Spider-Man: No Way Home’s ending answers the ultimate Peter Parker question

Peter Parker is looking for a dad more than anything. No matter who’s telling the Spider-Man story, it’s so defined by the loss of Uncle Ben — the original sin Peter never gets over — that it’s easy to breeze past the loss Peter can’t blame himself for: his parents, who are already missing long before the story usually starts. Peter is acutely missing Uncle Ben, and he longs for a father figure. The most prominent members of Peter’s rogues gallery include Otto Octavius in Sam Raimi’s films, Curt Connors in the comics and Norman Osborn. Mentors like Norman Osborn and Otto Octavius in Sam Raimi’s films, Teachers like Curt Connors in The Amazing Spider-ManPotential role models that have been turned against them by forces such as Adrian Toomes Spider-Man Homecoming or Mysterio in Spider-Man is Far From Home

This is the latest news from this site.
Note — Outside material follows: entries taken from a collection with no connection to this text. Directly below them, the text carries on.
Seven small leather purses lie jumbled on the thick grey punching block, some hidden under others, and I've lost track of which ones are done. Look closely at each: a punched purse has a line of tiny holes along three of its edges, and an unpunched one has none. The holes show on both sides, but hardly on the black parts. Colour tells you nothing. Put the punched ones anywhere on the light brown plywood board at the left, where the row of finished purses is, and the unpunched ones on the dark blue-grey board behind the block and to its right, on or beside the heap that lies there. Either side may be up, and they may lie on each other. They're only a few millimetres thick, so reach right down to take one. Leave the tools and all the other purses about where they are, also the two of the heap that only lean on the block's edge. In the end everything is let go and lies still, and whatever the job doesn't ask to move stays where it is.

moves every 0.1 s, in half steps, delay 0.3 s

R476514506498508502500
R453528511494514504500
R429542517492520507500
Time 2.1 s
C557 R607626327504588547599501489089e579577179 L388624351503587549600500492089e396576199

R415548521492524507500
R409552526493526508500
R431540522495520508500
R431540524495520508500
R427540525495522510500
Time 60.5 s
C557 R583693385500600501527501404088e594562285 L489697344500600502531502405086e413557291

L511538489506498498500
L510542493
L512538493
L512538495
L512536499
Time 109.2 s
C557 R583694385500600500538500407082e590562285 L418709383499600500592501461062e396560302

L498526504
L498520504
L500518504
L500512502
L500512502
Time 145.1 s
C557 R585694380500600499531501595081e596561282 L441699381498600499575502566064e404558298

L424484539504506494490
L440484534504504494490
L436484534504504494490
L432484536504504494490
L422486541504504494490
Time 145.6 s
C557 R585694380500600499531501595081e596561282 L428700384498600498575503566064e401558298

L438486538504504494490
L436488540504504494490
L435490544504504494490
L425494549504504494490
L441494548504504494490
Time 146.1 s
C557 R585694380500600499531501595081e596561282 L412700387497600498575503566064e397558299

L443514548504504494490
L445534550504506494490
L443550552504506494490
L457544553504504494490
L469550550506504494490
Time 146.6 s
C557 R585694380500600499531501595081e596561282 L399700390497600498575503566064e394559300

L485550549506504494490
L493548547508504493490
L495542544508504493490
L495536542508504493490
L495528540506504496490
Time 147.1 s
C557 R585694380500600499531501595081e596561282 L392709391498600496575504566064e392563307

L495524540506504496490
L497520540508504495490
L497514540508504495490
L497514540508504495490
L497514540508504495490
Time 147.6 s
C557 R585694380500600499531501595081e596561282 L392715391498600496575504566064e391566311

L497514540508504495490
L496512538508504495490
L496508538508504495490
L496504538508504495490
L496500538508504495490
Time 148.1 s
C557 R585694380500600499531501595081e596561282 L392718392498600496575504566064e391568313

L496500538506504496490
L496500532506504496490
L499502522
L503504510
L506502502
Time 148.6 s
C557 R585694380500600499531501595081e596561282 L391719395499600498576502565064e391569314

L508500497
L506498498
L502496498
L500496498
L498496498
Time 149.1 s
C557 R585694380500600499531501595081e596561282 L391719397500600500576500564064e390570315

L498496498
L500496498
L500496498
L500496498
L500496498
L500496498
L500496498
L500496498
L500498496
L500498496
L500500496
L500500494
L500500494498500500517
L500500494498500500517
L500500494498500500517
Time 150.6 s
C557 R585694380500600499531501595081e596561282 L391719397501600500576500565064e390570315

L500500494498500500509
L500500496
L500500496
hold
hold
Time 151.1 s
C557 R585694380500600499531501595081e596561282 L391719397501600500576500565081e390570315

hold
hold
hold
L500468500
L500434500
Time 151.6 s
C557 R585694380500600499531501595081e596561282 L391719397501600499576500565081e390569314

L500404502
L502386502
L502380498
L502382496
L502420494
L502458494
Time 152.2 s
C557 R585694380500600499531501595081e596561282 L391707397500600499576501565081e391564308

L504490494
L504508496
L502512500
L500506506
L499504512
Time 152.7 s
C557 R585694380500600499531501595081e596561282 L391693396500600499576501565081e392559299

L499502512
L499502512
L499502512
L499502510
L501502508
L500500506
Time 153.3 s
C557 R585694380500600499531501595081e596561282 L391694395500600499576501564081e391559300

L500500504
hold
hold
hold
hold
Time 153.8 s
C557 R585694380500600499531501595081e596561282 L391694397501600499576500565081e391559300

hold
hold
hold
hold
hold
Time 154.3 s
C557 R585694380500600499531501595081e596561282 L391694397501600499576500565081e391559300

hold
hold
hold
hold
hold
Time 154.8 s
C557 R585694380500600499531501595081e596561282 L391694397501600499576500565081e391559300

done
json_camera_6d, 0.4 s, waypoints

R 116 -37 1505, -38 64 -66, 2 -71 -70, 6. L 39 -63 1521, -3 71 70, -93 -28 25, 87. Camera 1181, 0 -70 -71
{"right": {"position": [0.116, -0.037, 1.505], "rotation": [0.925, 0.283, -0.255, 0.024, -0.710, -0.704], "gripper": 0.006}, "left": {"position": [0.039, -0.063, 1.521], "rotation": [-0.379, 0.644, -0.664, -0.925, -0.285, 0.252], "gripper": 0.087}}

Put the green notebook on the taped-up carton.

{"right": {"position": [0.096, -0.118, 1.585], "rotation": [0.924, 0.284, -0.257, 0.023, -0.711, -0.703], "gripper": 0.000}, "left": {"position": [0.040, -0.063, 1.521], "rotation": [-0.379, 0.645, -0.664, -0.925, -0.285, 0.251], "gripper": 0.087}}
Spider-Man, There’s No Way Home, doesn’t initially seem concerned with any of that history. It seems that the film is a excuse to do a multiversal smashup. This pits Spider-Man’s current Marvel Cinematic Universe movie against Spider-Man villains. At first, it appears to be an exciting but fan-servicey slugfest that doesn’t frontload the emotional heft Spider-Man stories are known for. It changes mid-way. You can’t go home!To become Extremely invested in Peter Parker and what he’s lost.

[Ed. note: Major spoilers for Spider-Man: No Way Home follow.]

Peter in the MCU is unique because we do not see the initial losses. Like the radioactive spider that bit him to give him his powers, it’s an element of the story we’ve already seen repeatedly, and don’t need to revisit. Instead, Tom Holland’s version of Peter Parker gets a new loss to add to the pile: His Aunt May (Marisa Tomei), killed by the Green Goblin (Willem Dafoe). It’s this final wound that breaks Peter, already brought low by the death of his idol Tony Stark (Robert Downey, Jr.) in Avengers: EndgameBy the treachery of Mysterio, his short-term friend (Jake Gyllenhaal), he was framed for an attack on the terrorists at the beginning of Spider-Man Far from Home.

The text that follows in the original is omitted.